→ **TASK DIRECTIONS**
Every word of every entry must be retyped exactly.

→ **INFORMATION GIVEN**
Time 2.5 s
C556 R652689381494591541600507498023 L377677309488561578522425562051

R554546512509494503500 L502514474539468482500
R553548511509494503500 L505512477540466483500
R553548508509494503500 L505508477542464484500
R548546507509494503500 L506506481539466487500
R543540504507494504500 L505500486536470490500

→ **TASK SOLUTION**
Time 2.5 s
C556 R652689381494591541600507498023 L377677309488561578522425562051

R554546512509494503500 L502514474539468482500
R553548511509494503500 L505512477540466483500
R553548508509494503500 L505508477542464484500
R548546507509494503500 L506506481539466487500
R543540504507494504500 L505500486536470490500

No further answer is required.